You can assume that someone who is a hygienist attended college for at least two years. To graduate from an accredited hygiene program, you must have completed 2,000 hours of classroom study and 600 hours of clinical work. Another fact of being a hygienist is that you must pass state boards to receive a license. When people discover I`m a hygienist, my experience has been that I`m asked to supply information about their current treatment.
Hygienists are integral to the private dental practice. They are expected to guide patients in meeting their preventive needs, assist the doctor by being an extra pair of eyes during oral exams, and, in some offices, they may even place sealants. Frequently, questions of bleaching, nutrition, or dental treatment are asked of the hygienist. Patients feel comfortable asking the hygienist questions because they feel more of a connection with them, and they know hygienists are licensed, educated care-givers.
Many hygienists are striving to use their talents beyond the traditional private dental practice. In states where it is legal, many hygienists have opened up their own hygiene practices. Although most of us have found dentists with whom we are happily employed, others have experienced dissatisfaction and chosen to go the independent-practice route. I will go so far as to say that many of us who are happily employed have worked at some point in our careers in an office that was not a desirable place to stay. Hopefully, the patients in these offices are aware of the turnover among hygienists and have thought twice about staying with a practice that has a high employee-turnover rate.
What happens to the dentist who has high employee turnover? Do his/her assistants scale and polish children`s teeth? Is the dentist forced into doing prophys?
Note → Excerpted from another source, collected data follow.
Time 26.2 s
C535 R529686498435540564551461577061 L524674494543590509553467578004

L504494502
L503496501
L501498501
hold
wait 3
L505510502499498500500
Or, as is so often the case in Alabama, can a hygienist be trained in the office (preceptorship)?
For those readers still unfamiliar with the last option, preceptorship is a legal hygiene- training program. What it means is that a dentist can train someone for the hygienist position by acting as a "preceptor" on the job. Now, most of us who have been happily employed and live far away from Alabama don`t feel threatened by preceptorship.
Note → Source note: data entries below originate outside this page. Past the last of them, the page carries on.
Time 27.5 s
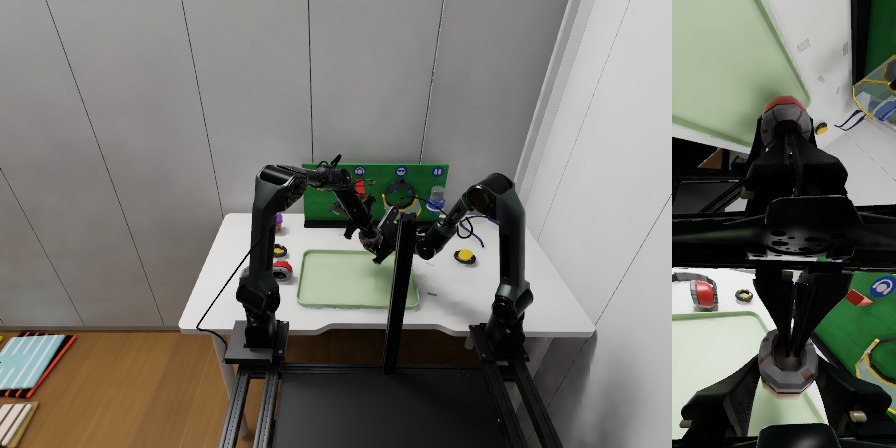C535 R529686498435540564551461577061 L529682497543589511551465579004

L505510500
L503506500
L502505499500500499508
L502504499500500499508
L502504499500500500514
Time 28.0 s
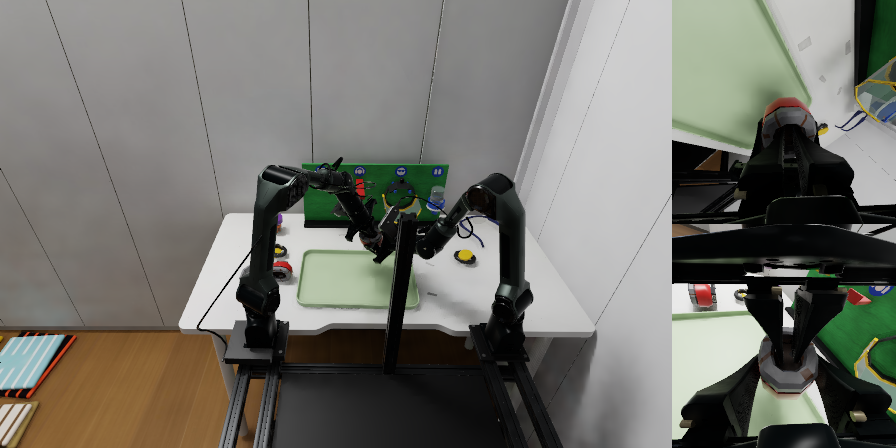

Personally, I am not worried about someone trained in this manner taking my job. I believe my employer values all that I bring to my job. But, are you aware that the following states also are trying to pass preceptorship programs: Georgia, South Dakota, Tennessee, Montana, Virginia, Penn-sylvania, South Carolina, and Kansas?
What does concern me, in light of this legislative direction, is the closing of dental hygiene programs such as that of the 77-year-old school at Marquette University. It is the only bachelor`s-degree program in Wisconsin. I also am concerned that the Georgia Dental Association is lobbying the state legislature to amend a policy that states graduates of non-accredited dental hygiene schools may take the national board`s written exam.
In my state, Colorado, we have enjoyed progressive legislation allowing hygienists to open their own practices. The Colorado Dental Hygienists` Association has its own convention every fall. It boasts two members on the State Board of Dental Examiners and numerous community service programs. I personally have been involved in oral-cancer screenings, Children`s Dental Health Month programs, as well as school Career Day programs. I have enjoyed being able to contribute in this manner. I leave the politics to those who enjoy that aspect.
What I am trying to do is enlighten you about some proposed actions threatening our profession. Being a member of the American Dental Hygienists` Association not only allows us to keep abreast of new developments, but to get involved in our profession through community programs. Continuing-education courses also are available through local chapters.
To consider yourself a professional frequently requires membership in a professional organization. A strong representation requires money, membership input, and those willing to get involved. If you are able to do only one of the above, then join. The easiest way to join our professional organization is to go to the Web site at www.adha.org. Membership applications are available online. This is our chosen profession. Stand up and be counted. Join!